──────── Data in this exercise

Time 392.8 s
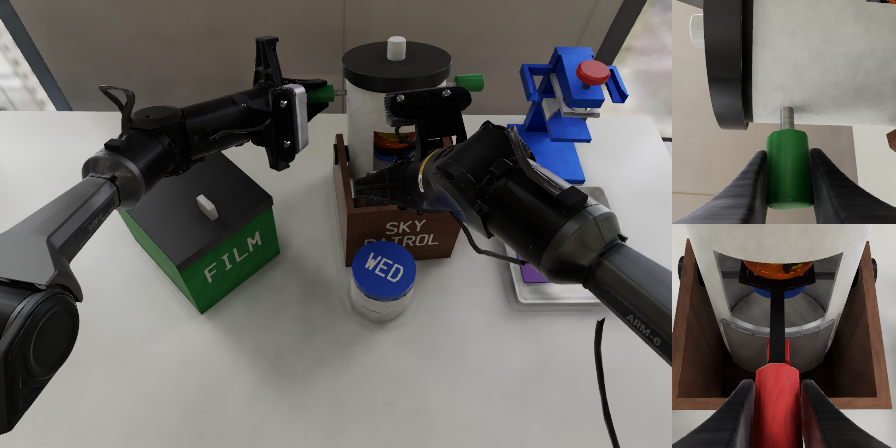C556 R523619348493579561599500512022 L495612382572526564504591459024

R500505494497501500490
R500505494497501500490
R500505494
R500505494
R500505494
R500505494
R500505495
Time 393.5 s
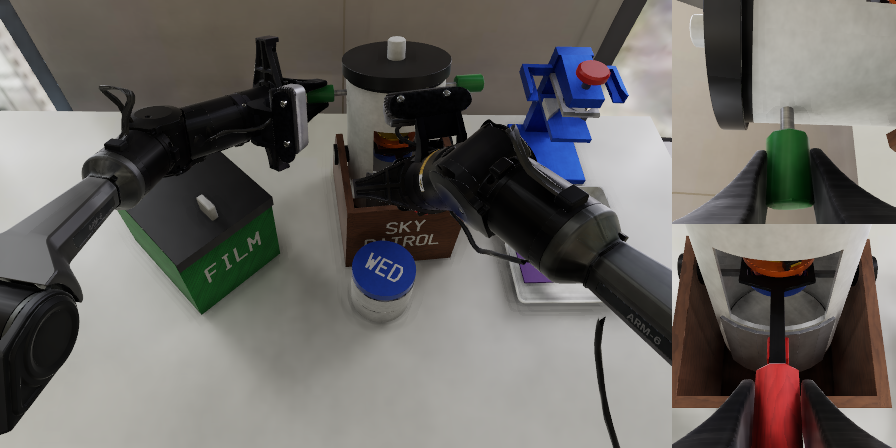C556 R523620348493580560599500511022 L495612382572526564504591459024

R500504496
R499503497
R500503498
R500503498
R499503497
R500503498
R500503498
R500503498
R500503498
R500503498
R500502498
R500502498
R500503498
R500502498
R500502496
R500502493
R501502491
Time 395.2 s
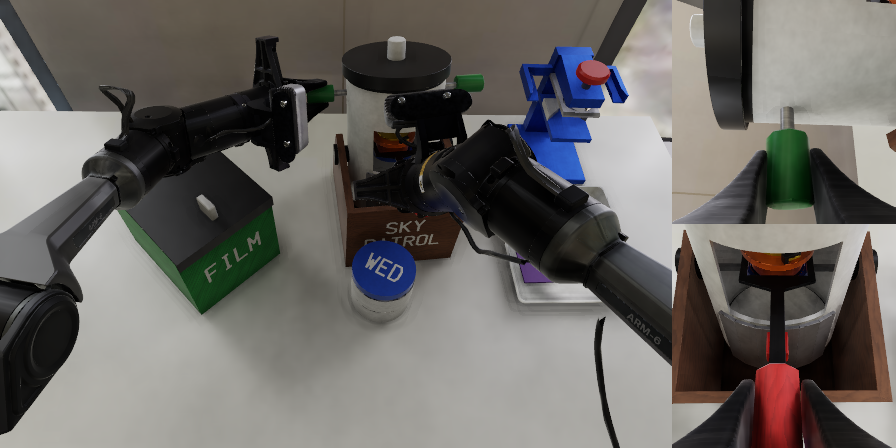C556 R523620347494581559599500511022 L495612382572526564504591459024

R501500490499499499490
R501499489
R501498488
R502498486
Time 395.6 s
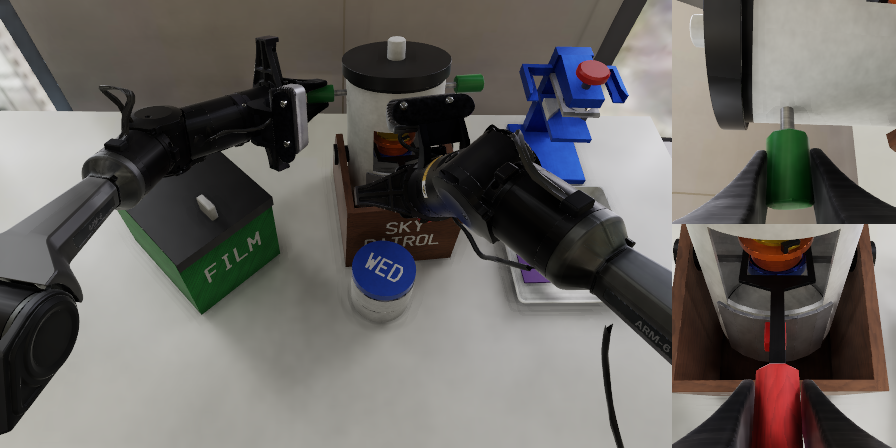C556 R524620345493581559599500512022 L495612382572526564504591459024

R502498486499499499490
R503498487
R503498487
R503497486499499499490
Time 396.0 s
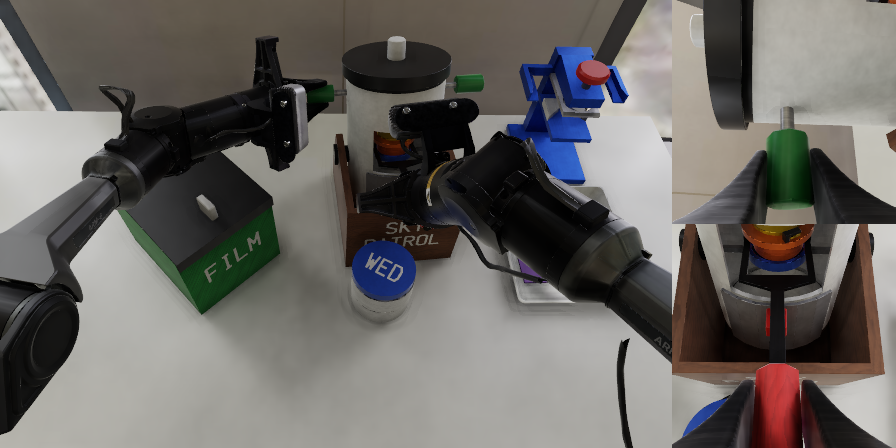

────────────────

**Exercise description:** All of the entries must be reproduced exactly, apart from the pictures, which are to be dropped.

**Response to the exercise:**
Time 392.8 s
C556 R523619348493579561599500512022 L495612382572526564504591459024

R500505494497501500490
R500505494497501500490
R500505494
R500505494
R500505494
R500505494
R500505495
Time 393.5 s
C556 R523620348493580560599500511022 L495612382572526564504591459024

R500504496
R499503497
R500503498
R500503498
R499503497
R500503498
R500503498
R500503498
R500503498
R500503498
R500502498
R500502498
R500503498
R500502498
R500502496
R500502493
R501502491
Time 395.2 s
C556 R523620347494581559599500511022 L495612382572526564504591459024

R501500490499499499490
R501499489
R501498488
R502498486
Time 395.6 s
C556 R524620345493581559599500512022 L495612382572526564504591459024

R502498486499499499490
R503498487
R503498487
R503497486499499499490
Time 396.0 s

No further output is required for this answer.